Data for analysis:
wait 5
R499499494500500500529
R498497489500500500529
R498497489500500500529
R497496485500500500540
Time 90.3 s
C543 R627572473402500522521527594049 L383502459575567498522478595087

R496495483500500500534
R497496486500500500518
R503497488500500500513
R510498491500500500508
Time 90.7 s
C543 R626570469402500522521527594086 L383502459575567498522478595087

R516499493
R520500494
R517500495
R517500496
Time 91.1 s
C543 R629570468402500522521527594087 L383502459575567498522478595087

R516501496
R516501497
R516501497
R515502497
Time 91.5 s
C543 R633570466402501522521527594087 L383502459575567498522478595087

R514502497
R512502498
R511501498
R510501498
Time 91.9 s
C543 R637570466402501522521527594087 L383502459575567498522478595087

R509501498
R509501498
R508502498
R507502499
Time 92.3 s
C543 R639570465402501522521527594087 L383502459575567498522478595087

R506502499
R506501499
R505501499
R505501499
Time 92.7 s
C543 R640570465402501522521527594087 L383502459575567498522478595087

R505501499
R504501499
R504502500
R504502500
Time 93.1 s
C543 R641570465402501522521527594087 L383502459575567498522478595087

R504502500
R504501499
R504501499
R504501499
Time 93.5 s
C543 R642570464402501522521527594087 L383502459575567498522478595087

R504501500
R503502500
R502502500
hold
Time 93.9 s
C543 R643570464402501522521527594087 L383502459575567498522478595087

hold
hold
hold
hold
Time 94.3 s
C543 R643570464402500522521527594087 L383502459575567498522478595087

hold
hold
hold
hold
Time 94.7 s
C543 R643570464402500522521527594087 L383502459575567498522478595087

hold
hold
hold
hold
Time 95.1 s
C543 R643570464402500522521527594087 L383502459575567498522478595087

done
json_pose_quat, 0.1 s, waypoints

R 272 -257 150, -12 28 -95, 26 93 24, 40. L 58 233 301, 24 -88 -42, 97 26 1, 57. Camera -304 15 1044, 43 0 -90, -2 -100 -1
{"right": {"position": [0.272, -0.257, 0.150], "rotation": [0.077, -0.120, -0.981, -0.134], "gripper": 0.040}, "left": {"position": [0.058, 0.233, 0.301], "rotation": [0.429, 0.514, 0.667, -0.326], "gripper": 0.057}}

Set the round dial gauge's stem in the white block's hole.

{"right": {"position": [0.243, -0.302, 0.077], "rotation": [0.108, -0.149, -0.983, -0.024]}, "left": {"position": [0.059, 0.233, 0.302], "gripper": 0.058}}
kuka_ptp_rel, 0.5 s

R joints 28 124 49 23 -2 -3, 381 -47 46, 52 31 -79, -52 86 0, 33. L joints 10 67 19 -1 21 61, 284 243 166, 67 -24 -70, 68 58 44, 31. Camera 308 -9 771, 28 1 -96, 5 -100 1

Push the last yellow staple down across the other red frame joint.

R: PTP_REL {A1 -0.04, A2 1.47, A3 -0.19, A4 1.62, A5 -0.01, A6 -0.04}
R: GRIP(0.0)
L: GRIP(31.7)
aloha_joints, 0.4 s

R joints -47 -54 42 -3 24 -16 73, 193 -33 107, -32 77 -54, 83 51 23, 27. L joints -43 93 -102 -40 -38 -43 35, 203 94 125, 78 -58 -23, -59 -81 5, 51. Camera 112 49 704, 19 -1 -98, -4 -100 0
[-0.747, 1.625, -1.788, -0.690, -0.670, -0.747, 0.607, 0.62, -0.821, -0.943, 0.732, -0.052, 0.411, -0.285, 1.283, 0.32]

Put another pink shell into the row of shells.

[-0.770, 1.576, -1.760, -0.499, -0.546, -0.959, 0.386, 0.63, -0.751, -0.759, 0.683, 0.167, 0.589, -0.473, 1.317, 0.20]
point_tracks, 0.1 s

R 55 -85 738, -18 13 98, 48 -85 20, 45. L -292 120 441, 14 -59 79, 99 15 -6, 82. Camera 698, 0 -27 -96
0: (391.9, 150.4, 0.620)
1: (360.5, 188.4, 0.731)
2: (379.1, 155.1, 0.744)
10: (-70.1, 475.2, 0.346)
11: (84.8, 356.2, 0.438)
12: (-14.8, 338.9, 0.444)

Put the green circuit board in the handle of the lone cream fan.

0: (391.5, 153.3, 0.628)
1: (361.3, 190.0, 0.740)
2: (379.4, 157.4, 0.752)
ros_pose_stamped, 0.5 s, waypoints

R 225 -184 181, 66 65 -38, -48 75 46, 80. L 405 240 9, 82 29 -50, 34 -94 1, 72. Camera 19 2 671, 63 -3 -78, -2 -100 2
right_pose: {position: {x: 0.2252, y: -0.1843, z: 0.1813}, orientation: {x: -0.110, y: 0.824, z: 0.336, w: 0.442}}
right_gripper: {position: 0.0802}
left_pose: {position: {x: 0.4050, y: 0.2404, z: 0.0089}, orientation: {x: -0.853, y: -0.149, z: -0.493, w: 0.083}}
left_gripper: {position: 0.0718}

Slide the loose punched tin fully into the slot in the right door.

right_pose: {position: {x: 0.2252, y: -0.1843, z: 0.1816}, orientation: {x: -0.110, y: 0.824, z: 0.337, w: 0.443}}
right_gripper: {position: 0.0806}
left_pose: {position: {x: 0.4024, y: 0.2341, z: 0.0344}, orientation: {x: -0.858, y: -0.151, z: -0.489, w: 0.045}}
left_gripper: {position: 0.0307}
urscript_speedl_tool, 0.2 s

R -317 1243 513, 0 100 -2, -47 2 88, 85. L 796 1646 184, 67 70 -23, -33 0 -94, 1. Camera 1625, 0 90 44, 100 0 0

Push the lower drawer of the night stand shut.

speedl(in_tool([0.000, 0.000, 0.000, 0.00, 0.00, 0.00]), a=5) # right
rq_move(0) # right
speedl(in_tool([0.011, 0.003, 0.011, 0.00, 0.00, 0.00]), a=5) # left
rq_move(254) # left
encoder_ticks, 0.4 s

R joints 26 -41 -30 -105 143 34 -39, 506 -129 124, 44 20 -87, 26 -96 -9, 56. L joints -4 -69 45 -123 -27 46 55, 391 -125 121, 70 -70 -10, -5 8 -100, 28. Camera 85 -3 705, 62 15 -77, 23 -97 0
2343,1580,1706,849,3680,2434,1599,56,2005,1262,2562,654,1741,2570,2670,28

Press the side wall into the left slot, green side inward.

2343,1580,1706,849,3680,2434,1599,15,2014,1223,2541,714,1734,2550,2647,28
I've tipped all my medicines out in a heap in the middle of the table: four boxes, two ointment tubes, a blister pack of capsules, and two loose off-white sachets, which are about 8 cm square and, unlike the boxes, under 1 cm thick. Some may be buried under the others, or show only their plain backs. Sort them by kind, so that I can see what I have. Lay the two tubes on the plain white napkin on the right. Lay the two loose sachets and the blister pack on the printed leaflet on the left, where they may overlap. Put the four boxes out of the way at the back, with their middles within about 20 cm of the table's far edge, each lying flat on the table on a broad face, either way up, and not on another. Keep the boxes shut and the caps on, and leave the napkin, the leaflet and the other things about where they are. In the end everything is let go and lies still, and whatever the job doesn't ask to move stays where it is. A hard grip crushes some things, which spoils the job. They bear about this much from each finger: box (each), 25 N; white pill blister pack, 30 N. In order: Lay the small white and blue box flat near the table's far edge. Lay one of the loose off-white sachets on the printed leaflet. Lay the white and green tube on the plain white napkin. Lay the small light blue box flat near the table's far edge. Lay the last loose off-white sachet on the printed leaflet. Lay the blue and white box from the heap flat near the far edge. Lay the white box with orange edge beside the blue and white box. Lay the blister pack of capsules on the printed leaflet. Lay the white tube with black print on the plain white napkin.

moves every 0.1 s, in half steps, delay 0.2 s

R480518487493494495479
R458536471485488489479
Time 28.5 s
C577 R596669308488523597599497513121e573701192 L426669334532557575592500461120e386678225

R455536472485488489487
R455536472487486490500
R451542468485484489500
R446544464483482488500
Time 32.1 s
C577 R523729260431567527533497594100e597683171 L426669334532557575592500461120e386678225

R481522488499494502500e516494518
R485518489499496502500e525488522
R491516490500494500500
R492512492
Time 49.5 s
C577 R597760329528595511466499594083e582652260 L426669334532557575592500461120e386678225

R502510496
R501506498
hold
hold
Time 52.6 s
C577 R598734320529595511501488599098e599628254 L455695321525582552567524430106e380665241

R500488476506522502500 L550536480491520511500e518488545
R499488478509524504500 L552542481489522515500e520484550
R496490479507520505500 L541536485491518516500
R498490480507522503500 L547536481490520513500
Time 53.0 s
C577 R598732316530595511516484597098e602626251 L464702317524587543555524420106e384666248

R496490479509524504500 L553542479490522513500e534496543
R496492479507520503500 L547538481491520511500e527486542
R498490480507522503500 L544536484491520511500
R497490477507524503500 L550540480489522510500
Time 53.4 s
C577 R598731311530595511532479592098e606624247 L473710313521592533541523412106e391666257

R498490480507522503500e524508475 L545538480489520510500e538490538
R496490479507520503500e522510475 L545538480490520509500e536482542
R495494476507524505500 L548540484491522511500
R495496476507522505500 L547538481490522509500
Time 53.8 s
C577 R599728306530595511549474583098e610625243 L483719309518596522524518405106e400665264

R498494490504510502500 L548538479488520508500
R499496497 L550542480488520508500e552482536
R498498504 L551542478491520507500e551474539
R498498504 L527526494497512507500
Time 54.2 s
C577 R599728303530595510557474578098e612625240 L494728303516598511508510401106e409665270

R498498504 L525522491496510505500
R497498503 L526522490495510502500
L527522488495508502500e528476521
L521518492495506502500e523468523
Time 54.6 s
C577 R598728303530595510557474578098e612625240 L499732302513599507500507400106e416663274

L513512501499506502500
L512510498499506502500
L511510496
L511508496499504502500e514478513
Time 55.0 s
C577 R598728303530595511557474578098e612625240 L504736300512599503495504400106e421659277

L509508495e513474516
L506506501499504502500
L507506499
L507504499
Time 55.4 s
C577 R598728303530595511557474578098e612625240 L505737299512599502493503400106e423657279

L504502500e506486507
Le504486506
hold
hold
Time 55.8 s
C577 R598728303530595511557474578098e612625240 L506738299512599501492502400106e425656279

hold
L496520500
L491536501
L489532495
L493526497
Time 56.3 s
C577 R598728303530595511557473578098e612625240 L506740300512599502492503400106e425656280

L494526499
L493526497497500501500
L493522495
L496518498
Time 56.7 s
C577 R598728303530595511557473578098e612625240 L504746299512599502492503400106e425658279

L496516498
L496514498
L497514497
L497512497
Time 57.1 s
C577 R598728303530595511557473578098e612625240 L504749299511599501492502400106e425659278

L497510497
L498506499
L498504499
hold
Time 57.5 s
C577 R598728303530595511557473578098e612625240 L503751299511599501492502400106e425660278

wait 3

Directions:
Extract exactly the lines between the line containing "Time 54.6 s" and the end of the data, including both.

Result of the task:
Time 54.6 s
C577 R598728303530595510557474578098e612625240 L499732302513599507500507400106e416663274

L513512501499506502500
L512510498499506502500
L511510496
L511508496499504502500e514478513
Time 55.0 s
C577 R598728303530595511557474578098e612625240 L504736300512599503495504400106e421659277

L509508495e513474516
L506506501499504502500
L507506499
L507504499
Time 55.4 s
C577 R598728303530595511557474578098e612625240 L505737299512599502493503400106e423657279

L504502500e506486507
Le504486506
hold
hold
Time 55.8 s
C577 R598728303530595511557474578098e612625240 L506738299512599501492502400106e425656279

hold
L496520500
L491536501
L489532495
L493526497
Time 56.3 s
C577 R598728303530595511557473578098e612625240 L506740300512599502492503400106e425656280

L494526499
L493526497497500501500
L493522495
L496518498
Time 56.7 s
C577 R598728303530595511557473578098e612625240 L504746299512599502492503400106e425658279

L496516498
L496514498
L497514497
L497512497
Time 57.1 s
C577 R598728303530595511557473578098e612625240 L504749299511599501492502400106e425659278

L497510497
L498506499
L498504499
hold
Time 57.5 s
C577 R598728303530595511557473578098e612625240 L503751299511599501492502400106e425660278

wait 3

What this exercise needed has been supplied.